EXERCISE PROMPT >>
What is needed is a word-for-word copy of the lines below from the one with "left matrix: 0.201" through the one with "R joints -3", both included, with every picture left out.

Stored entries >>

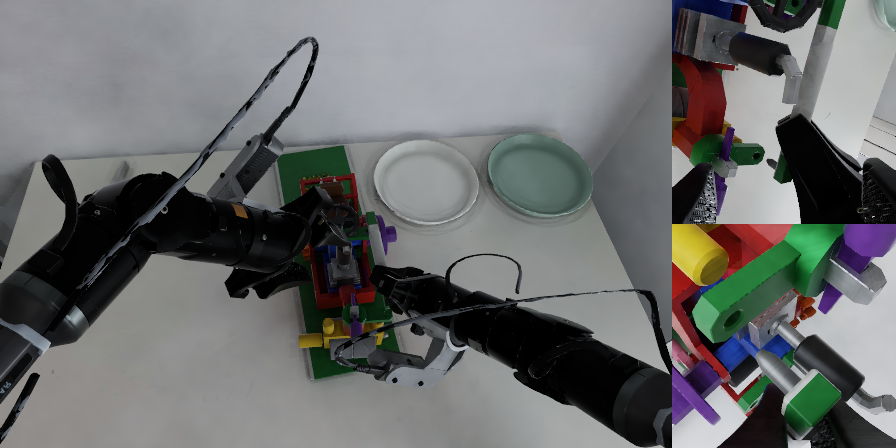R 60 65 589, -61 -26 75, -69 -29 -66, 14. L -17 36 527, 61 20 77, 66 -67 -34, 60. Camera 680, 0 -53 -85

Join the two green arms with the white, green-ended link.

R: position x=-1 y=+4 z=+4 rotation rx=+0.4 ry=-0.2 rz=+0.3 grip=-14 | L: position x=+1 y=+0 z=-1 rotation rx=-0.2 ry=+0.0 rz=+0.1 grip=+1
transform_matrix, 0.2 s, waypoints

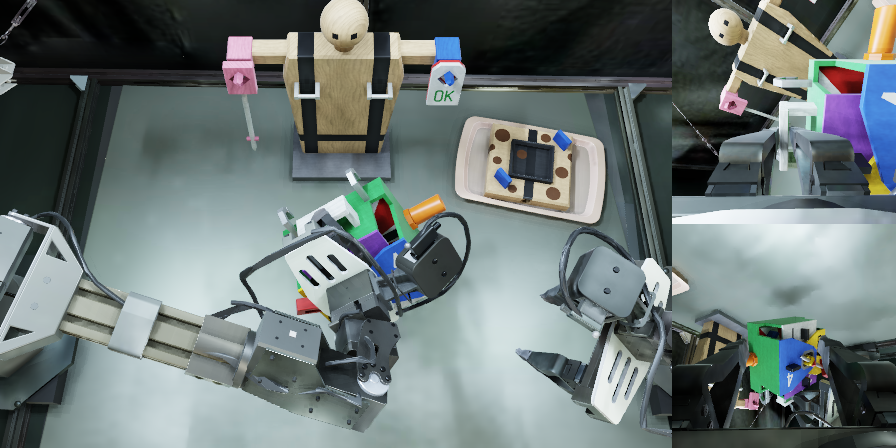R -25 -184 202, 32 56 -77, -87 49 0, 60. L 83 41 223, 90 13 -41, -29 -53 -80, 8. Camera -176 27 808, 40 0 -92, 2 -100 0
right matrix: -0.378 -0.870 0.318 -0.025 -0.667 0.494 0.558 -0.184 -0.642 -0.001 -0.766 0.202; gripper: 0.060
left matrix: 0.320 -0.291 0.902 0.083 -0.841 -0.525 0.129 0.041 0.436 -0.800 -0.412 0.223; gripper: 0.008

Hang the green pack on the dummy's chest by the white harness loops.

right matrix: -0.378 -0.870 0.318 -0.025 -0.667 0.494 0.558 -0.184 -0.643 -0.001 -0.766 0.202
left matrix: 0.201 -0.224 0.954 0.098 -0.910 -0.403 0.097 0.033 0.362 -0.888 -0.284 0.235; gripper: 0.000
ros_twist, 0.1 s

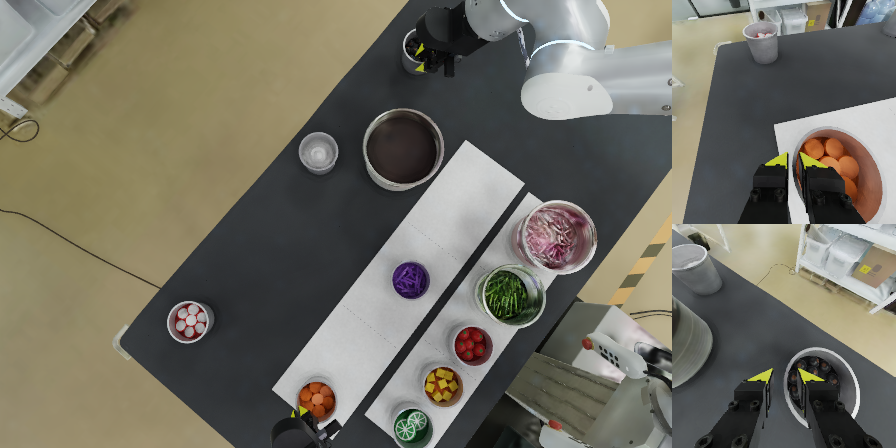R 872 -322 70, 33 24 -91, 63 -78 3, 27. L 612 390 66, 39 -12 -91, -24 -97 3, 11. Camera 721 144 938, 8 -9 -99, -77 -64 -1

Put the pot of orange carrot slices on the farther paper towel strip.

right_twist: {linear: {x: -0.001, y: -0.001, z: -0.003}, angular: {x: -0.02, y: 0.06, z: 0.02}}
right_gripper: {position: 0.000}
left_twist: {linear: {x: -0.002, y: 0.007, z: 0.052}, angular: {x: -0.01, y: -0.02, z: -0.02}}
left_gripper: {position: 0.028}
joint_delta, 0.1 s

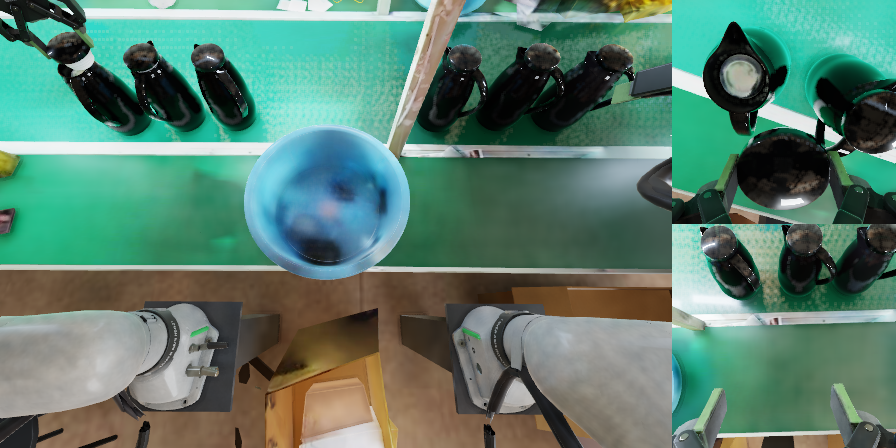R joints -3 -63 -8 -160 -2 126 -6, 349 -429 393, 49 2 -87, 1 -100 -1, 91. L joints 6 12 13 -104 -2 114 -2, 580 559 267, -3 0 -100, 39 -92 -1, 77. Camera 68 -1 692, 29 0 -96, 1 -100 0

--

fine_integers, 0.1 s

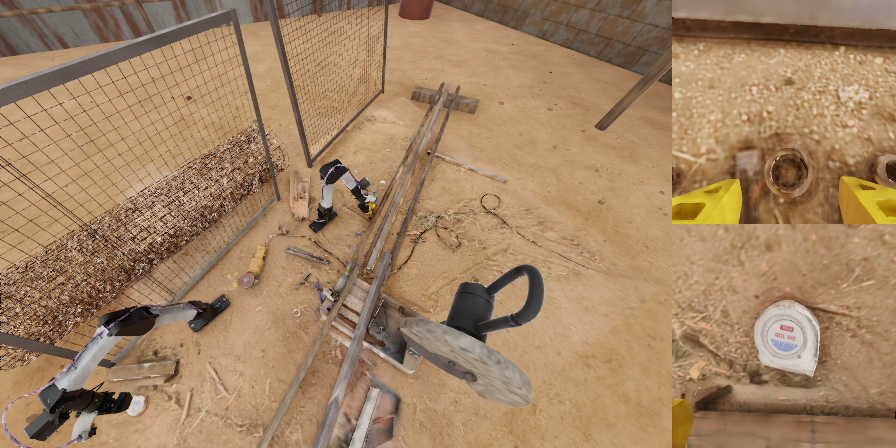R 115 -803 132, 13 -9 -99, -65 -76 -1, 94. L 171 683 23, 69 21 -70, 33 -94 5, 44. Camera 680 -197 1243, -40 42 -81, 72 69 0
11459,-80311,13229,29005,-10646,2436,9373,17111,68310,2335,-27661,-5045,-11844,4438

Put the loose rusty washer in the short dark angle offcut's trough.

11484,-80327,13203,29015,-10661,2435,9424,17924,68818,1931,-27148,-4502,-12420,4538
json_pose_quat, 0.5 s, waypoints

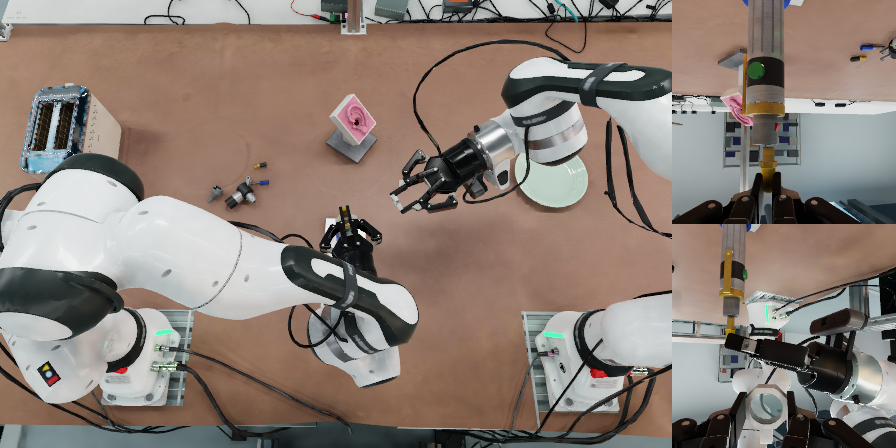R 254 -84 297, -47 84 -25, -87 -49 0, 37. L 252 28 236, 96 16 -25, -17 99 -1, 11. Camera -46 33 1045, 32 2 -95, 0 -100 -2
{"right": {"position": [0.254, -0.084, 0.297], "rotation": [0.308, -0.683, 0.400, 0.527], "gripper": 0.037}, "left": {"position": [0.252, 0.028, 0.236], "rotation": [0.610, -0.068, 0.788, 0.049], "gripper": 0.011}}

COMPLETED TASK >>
left matrix: 0.201 -0.224 0.954 0.098 -0.910 -0.403 0.097 0.033 0.362 -0.888 -0.284 0.235; gripper: 0.000
ros_twist, 0.1 s

R 872 -322 70, 33 24 -91, 63 -78 3, 27. L 612 390 66, 39 -12 -91, -24 -97 3, 11. Camera 721 144 938, 8 -9 -99, -77 -64 -1

Put the pot of orange carrot slices on the farther paper towel strip.

right_twist: {linear: {x: -0.001, y: -0.001, z: -0.003}, angular: {x: -0.02, y: 0.06, z: 0.02}}
right_gripper: {position: 0.000}
left_twist: {linear: {x: -0.002, y: 0.007, z: 0.052}, angular: {x: -0.01, y: -0.02, z: -0.02}}
left_gripper: {position: 0.028}
joint_delta, 0.1 s

R joints -3 -63 -8 -160 -2 126 -6, 349 -429 393, 49 2 -87, 1 -100 -1, 91. L joints 6 12 13 -104 -2 114 -2, 580 559 267, -3 0 -100, 39 -92 -1, 77. Camera 68 -1 692, 29 0 -96, 1 -100 0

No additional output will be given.